В Благовещенске меня встречал Грибский. Он был — другой. Не в парадной форме, не с белыми перчатками, а в простом будничном кителе, с шашкой, без всякой чопорности.
— С возвращением, ваше высокопревосходительство.
— Спасибо, Константин Николаевич. Что в городе?
— В городе — спокойно. Лагерь на Зее распущен три недели назад. Все эвакуированные — вернулись по домам. Из четырёх тысяч семидесяти двух эвакуированных умерли в лагере — четверо: один старик от старости, две женщины от родов с осложнениями, одна девочка от тифа. Кречетов отчитался — потери в пределах обыкновенной городской смертности.
— Спасибо, Константин Николаевич. Спасибо.
Я ему пожал руку — крепко. Он мне ответил тем же.
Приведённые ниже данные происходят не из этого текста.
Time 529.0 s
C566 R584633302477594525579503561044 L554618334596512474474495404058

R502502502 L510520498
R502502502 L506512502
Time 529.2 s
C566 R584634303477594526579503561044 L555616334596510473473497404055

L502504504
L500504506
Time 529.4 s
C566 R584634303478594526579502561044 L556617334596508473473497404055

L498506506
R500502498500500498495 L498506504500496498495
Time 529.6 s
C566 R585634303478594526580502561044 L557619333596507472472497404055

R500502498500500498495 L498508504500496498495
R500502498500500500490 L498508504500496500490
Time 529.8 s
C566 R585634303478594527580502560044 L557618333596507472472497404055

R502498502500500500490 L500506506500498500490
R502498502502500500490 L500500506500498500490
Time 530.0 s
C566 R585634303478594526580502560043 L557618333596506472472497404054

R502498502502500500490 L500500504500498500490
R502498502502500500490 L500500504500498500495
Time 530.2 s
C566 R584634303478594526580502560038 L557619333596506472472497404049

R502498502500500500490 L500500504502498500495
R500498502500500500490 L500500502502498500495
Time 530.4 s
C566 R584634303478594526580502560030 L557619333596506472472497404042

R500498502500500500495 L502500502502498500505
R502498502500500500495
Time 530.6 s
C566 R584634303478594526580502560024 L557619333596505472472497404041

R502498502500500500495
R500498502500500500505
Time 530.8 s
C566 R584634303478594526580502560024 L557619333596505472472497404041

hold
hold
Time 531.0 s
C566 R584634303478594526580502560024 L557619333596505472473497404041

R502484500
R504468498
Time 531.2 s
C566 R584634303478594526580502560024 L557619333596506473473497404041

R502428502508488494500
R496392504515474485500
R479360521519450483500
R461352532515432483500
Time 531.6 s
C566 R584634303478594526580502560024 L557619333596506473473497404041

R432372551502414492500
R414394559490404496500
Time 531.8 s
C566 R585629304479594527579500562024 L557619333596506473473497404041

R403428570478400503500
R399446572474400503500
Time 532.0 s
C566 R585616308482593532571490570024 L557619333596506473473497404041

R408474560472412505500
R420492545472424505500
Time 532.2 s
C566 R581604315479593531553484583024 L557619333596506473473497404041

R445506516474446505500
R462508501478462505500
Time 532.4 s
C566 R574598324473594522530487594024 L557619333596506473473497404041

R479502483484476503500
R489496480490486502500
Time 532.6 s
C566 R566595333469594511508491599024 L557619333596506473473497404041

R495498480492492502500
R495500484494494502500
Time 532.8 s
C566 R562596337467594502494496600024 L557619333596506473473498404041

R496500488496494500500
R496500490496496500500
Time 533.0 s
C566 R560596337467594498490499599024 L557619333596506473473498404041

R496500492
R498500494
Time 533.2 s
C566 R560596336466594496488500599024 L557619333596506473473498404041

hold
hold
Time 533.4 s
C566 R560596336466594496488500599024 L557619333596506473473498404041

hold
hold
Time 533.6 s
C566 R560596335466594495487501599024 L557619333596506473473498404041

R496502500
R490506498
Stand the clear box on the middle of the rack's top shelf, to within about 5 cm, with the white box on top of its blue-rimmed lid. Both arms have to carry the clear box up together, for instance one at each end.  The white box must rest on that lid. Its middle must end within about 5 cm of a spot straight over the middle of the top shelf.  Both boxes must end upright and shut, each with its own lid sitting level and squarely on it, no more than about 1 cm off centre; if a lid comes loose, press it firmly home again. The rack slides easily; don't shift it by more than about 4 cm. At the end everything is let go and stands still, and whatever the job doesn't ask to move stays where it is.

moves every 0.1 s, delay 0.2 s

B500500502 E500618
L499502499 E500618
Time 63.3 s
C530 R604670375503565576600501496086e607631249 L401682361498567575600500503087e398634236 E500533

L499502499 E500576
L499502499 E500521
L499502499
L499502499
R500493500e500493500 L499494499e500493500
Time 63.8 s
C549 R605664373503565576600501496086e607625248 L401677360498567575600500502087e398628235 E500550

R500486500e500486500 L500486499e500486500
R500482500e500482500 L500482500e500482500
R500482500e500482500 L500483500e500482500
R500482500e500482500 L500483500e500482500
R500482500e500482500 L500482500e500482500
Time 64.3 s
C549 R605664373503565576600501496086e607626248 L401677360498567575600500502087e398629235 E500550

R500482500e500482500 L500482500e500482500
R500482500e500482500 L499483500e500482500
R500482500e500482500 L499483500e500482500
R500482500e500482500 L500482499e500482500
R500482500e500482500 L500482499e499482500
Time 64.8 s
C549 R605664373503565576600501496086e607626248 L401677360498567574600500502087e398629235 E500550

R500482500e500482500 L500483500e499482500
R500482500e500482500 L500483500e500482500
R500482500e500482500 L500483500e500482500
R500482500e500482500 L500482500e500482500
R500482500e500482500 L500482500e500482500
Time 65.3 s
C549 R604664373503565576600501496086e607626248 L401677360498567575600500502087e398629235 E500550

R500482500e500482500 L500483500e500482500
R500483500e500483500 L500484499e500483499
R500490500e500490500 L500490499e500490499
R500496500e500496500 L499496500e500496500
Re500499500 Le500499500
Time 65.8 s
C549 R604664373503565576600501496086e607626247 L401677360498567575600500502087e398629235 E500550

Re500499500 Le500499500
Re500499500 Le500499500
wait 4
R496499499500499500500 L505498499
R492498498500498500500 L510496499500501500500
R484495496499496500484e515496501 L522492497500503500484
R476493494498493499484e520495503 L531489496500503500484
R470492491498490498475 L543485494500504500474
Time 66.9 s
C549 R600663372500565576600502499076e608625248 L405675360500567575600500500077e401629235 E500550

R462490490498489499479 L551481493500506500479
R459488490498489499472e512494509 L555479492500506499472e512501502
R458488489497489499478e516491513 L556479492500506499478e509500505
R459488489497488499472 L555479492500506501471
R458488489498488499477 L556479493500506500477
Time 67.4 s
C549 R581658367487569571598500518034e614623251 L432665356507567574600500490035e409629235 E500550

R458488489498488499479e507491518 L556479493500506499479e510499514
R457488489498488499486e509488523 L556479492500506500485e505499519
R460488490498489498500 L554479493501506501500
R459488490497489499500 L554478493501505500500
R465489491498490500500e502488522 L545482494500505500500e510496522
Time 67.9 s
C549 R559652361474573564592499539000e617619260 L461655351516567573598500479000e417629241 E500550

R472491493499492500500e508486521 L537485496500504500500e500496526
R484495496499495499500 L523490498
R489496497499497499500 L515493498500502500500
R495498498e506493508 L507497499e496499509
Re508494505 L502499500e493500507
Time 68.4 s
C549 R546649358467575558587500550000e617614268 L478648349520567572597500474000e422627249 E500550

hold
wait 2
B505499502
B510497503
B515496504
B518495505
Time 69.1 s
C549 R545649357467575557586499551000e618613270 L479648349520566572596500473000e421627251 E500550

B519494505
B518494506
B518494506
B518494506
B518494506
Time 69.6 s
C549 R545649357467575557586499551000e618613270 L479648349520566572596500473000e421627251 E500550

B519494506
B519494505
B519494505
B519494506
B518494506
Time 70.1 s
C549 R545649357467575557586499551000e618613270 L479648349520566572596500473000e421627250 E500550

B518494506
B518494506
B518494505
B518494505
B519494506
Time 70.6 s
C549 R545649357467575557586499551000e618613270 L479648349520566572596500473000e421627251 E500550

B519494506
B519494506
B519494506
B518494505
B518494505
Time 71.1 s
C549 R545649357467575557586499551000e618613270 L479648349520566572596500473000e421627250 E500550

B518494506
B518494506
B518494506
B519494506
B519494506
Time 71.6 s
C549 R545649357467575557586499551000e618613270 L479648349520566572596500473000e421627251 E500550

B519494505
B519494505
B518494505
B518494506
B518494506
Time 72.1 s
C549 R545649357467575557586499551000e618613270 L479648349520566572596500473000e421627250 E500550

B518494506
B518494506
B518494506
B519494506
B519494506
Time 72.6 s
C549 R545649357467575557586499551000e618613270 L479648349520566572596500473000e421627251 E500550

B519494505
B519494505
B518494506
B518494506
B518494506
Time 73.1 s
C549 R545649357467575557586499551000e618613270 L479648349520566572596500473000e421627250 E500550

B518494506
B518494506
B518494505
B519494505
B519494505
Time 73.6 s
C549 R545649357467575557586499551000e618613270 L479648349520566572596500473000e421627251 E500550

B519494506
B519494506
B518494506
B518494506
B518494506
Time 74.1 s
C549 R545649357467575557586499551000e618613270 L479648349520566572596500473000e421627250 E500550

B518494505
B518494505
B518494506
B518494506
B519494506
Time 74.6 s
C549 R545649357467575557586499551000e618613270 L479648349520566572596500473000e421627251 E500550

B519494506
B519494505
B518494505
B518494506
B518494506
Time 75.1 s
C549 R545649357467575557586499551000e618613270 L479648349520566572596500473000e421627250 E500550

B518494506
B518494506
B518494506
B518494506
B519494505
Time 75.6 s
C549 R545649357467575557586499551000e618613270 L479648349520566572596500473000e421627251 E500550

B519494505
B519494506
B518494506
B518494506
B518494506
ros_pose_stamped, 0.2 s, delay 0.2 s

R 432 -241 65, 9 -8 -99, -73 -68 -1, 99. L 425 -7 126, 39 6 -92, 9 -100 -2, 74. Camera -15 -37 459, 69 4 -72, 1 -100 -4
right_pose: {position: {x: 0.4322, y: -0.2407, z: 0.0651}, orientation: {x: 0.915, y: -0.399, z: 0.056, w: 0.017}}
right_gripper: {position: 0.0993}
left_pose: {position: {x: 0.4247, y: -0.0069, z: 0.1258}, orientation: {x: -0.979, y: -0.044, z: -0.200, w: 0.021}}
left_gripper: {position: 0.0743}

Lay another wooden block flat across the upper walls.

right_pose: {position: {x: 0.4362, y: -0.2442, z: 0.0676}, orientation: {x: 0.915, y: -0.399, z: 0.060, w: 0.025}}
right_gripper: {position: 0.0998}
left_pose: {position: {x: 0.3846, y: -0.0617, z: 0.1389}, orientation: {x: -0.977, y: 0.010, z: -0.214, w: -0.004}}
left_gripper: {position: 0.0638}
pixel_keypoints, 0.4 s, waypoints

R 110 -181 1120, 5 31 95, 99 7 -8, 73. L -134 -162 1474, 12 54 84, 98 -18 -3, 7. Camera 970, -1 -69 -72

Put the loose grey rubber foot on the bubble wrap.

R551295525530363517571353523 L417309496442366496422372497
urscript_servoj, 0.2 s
— И ещё, ваше высокопревосходительство. Купеческое общество и городская дума — собрали Вам на лагерь и на семьи китайских погибших — двадцать тысяч рублей. Передал лично городской голова. Список подписавшихся — вон, в конверте. Деньги в банке — на Ваше имя.
Я взял конверт. Развернул. Двадцать тысяч рублей. Это было — большая сумма, но не главное в ней. Главное — что благовещенское купечество, увидев, что генерал-губернатор спас от резни китайских торговцев, с которыми они торговали тридцать лет, — отблагодарило не подобострастно, а — по-человечески. Это было — дороже любого ордена.
— Константин Николаевич. Эти деньги — на восстановление китайских лавок, повреждённых обстрелом. Через городскую думу, по списку, по полному отчёту. Подпишите распоряжение от моего имени.
— Слушаюсь, ваше высокопревосходительство.
Третьего августа я отбыл из Благовещенска в Хабаровск — на «Великом Князе Владимире Александровиче», с Замятиным на мостике. Капитан Замятин, я заметил, посмотрел на меня по-другому. Не подобострастно — а с тихим уважением. Он — за это лето — стал моим. Мы с ним ни разу о моих делах не говорили, но я по нему чувствовал, что он понимает.
В каюте я разложил бумаги. Стопка телеграмм за две недели, не открытых — Будберг приносил их мне из Цицикарской канцелярии, а я откладывал, потому что в Цицикаре было не до них. Здесь, на пароходе, можно было разобрать.
Первое, что я открыл — письмо от Куропаткина, помеченное двадцатым июля.
'Многоуважаемый Николай Иванович.
С большим вниманием и удовольствием слежу за Вашими действиями. Государь Император, по моим докладам, находит ход дел в Маньчжурии — образцовым. Особенно отметил отсутствие эксцессов с мирным населением и вывоз китайских жителей Благовещенска в безопасное место. Изволил сказать: «Гродеков — единственный, кто не опозорил мне империи в эти недели». Эти слова Государя я Вам передаю частным образом, не для огласки.